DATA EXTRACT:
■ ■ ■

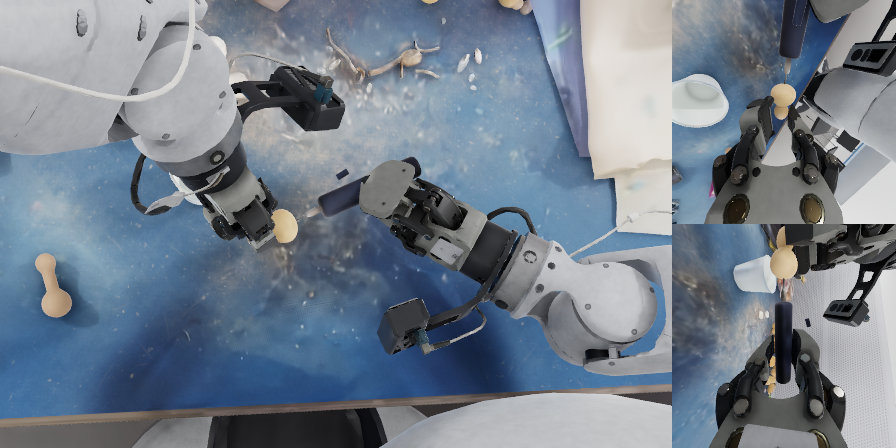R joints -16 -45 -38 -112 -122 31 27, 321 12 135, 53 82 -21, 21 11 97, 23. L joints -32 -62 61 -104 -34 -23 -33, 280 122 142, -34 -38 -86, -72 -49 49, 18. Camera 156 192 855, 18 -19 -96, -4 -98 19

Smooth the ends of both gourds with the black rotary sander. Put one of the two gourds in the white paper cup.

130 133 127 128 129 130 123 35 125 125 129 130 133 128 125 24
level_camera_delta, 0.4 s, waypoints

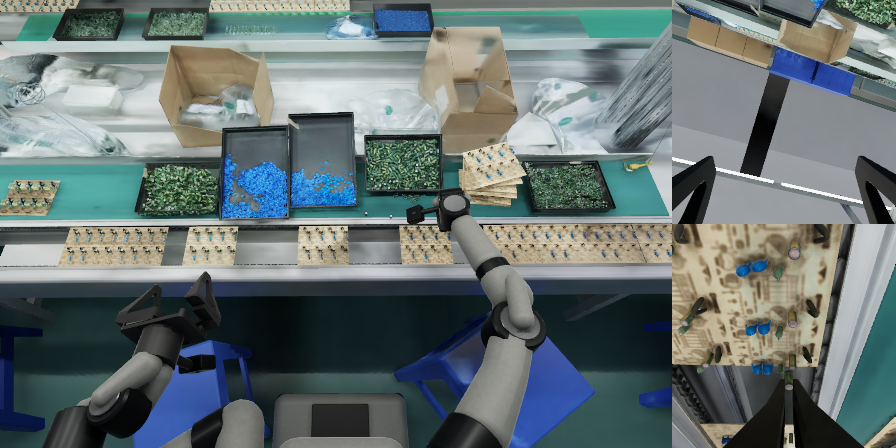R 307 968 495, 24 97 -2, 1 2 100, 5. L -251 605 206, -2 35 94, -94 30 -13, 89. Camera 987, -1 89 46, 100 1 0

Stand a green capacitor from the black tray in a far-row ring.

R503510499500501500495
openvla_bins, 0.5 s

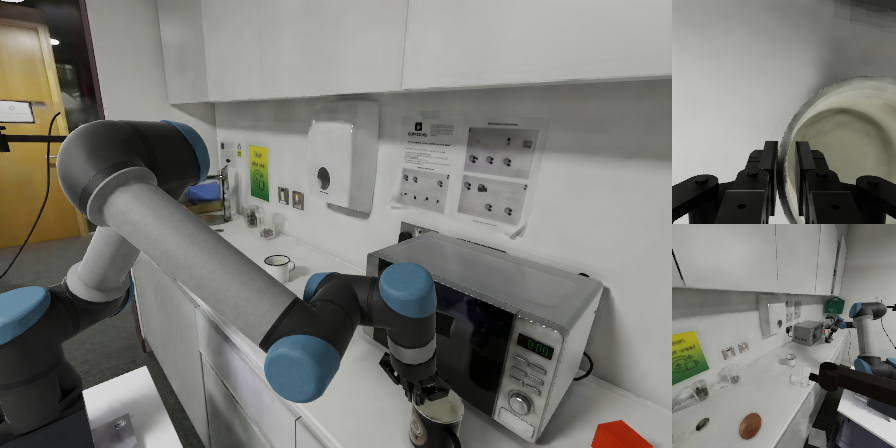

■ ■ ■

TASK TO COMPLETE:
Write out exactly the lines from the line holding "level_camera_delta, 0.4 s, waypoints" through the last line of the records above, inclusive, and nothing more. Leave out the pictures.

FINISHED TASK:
level_camera_delta, 0.4 s, waypoints

R 307 968 495, 24 97 -2, 1 2 100, 5. L -251 605 206, -2 35 94, -94 30 -13, 89. Camera 987, -1 89 46, 100 1 0

Stand a green capacitor from the black tray in a far-row ring.

R503510499500501500495
openvla_bins, 0.5 s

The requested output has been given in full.